Gluten-Free Quinoa Stuffing

Potlucks are always the answer during the holidays. This is already a crazy time of year and planning a holiday party can be stressful enough without having to worry about feeding a large group of people. I am a big fan of potlucks, but it can be tough to find a dish that can transport well, tastes okay hot or cold, and will feed a variety of people with different eating styles.

If you live in Seattle, you usually need to plan a dish that can satisfy meat-eaters, vegetarians, vegans, kids, gluten-free folks, and people with food allergies alike. In the past, lentil loaf was always my go-to potluck item. But lately, I’ve been eating too much lentil loaf and it was time for something new. Enter quinoa stuffing.

This dish is basically a hearty quinoa salad with the comforting flavors of stuffing and, even better, it fits all the requirements for a potluck.  Protein-packed and healthy without “tasting healthy”? Check. Gluten-free, soy-free, vegan, and satisfying for the carnivores? Check. Mushroom-free for picky eating kids? Check. Now go forth and potluck!

Whether you’re attending a potluck this holiday season or just looking for healthy dinner options to add to your holiday menu, this one fits the bill.  I love using multicolored quinoa for more color in this dish and I think the red quinoa is especially pretty. If you’re concerned about nut allergies, this can easily be made without pecans.

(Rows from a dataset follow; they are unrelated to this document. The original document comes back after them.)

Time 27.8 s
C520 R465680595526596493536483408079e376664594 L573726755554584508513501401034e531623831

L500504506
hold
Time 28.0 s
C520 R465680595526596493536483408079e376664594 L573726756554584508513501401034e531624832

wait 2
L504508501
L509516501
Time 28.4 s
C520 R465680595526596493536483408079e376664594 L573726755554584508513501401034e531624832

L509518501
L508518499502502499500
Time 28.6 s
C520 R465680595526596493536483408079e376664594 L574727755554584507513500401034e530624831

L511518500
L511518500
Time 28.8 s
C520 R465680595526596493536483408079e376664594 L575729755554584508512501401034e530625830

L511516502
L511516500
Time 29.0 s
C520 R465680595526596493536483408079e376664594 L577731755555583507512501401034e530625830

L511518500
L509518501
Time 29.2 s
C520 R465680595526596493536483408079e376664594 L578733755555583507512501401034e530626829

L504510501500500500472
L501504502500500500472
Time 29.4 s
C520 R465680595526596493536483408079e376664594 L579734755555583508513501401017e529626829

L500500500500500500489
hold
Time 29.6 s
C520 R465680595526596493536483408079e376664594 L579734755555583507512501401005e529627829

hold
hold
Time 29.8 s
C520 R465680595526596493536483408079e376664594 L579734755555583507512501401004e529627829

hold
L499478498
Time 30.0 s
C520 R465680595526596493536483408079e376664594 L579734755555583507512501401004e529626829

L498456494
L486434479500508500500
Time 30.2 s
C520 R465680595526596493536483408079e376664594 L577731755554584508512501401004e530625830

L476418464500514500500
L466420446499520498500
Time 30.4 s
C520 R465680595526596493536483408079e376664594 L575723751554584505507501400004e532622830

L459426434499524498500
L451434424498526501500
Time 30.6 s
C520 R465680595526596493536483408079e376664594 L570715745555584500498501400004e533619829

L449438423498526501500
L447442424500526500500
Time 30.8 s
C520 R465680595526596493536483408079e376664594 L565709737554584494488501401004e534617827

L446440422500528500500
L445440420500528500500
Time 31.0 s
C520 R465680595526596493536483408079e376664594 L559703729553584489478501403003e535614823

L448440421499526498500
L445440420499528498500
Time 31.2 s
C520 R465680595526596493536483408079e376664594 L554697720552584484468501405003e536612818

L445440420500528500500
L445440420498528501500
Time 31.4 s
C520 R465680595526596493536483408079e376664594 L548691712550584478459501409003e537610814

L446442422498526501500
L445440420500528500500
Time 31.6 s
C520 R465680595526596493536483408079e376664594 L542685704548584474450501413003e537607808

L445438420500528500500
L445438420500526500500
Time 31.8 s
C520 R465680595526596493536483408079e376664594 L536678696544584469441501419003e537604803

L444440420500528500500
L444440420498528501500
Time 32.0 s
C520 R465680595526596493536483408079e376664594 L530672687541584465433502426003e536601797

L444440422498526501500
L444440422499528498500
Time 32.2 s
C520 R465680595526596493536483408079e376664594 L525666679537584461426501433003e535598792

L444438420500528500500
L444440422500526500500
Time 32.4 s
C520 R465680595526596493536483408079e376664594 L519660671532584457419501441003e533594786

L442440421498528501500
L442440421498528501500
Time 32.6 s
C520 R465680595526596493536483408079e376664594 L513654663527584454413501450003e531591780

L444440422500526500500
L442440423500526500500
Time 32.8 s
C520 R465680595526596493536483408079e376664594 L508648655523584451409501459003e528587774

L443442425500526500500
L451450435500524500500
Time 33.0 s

Gluten-Free Quinoa Stuffing
 
Prep time
Cook time
Total time
 
Author:
Recipe type: Side
Serves: 6
Ingredients
  • 1 cup quinoa
  • 2 cups vegetable broth
  • 1 cup pecans
  • 1 teaspoon dried sage
  • 1 teaspoon dried thyme
  • 1 tablespoon coconut oil
  • 1 small yellow onion, chopped
  • 2 cloves garlic, minced
  • 3 stalks celery, diced
  • ¼ cup chopped fresh Italian parsley
Instructions
  1. Rinse quinoa and place in a large saucepan. Add vegetable broth and bring to a boil. Reduce heat to low, cover, and cook for 20 minutes. Remove lid and fluff with a fork.
  2. Preheat oven to 250 degrees. Spread pecans on the baking sheet and place in the oven until lightly toasted, about 5 minutes. (I recommend watching the pecans because they can easily start to burn). Remove them from the oven. Add the pecans to a food processor. Coarsely chop while adding the sage and thyme. Set aside.
  3. Heat coconut oil in a large pan. Add onions, garlic, and celery and cook until onions are translucent, about 5 minutes.Add the cooked quinoa and the pecan/herb mixture to the pan and stir until all the ingredients are well combined. Toss with parsley and serve.